Posts Tagged ‘David Cameron’

Two years, two David Camerons

04/04/2012, 03:22:51 PM

by David Talbot

Another day, another big society re-launch. The surest sign that this government is in trouble is when they wheel out the big society for another spin round the news cycle.

It was all so different just three weeks ago. Then, a confident Cameron stood next to President Obama in the rose garden at the White House. Under the Washington sun the two leaders peppered each other with lavish praise. It harked back to the mood and setting of where this government began.

Almost two years before, Cameron strode out with the Liberal Democrat leader Nick Clegg, basking in the warmth of the Downing Street rose garden. The easy rapport between the two men was as self-evident as it was the government’ initial strength.
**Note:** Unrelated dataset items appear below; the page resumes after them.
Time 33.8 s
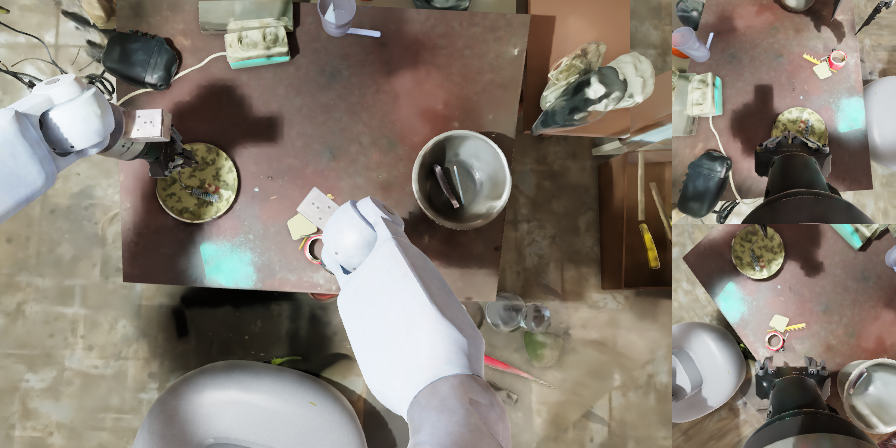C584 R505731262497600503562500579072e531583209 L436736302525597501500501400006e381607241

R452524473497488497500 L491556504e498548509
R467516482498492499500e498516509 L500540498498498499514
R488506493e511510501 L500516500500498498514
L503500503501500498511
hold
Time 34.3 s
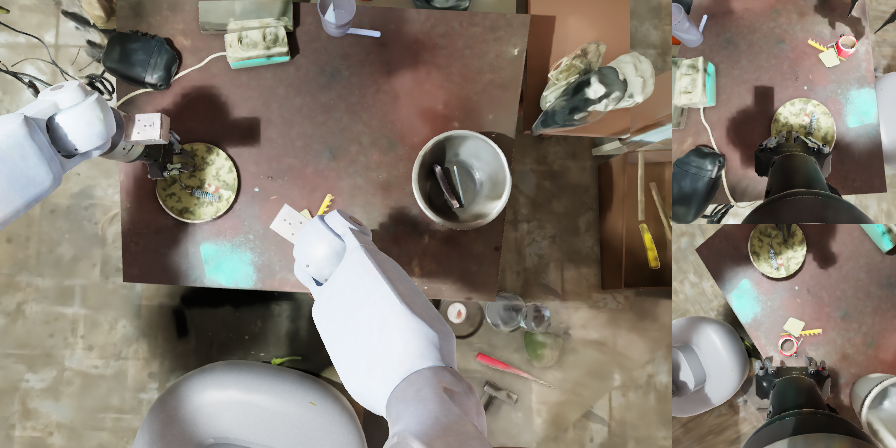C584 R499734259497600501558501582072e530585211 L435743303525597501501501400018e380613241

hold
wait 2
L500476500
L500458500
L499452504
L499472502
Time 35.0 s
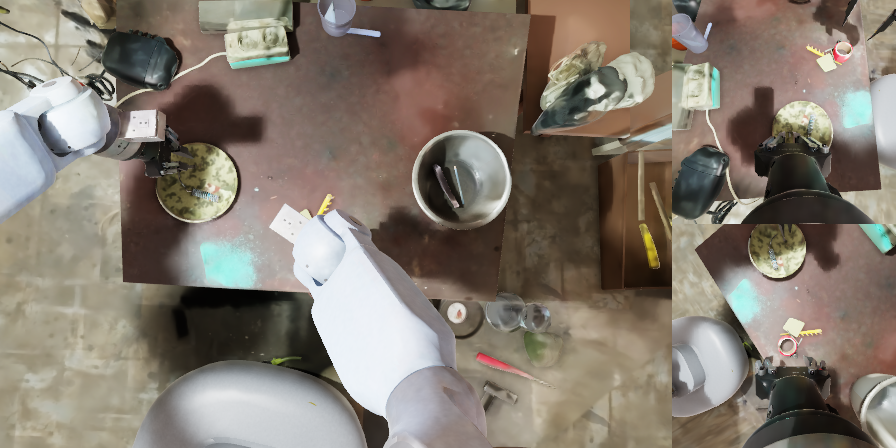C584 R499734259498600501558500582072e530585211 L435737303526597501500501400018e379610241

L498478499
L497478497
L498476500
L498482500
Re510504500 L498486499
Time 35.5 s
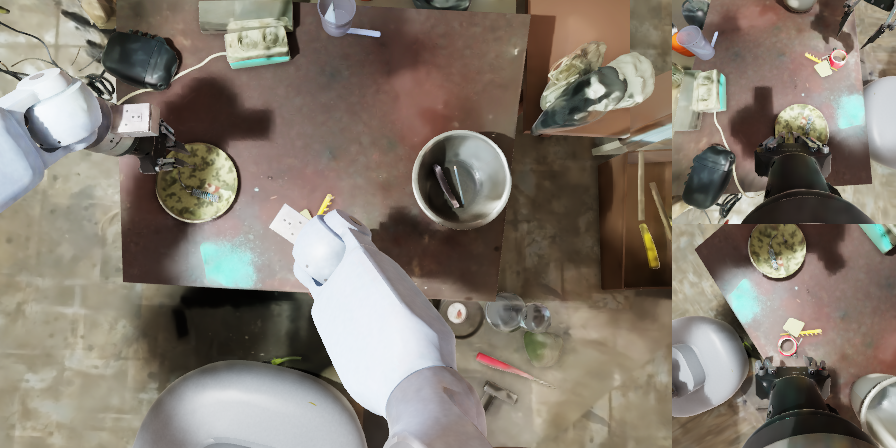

Though their first press conference has long-since passed into Westminster legend, the political significance is not to be underestimated; Cameron had risked his career – Clegg his party.

The 12th of May will see that modest milestone pass, two years to the day that Clegg and Cameron announced the creation of Britain’s first peacetime coalition since the 1930s. Cameron, against a visibly decaying Labour party, had failed to deliver an outright Conservative majority. At his weakest he had made a “big, open and comprehensive offer” to secure a parliamentary majority, and his position as Conservative leader.

He produced a masterful political coup, not so much a coalition as a political chokehold on the Liberal Democrats. He needed them badly, but never showed it. Without them he might have stumbled on for a few months, and then risked the uncertainty of another election.

Those few days must seem like a life time ago given the past two weeks. The Budget, the funding scandal and the manufactured fuel crisis have risked destroying years of work under project Cameron.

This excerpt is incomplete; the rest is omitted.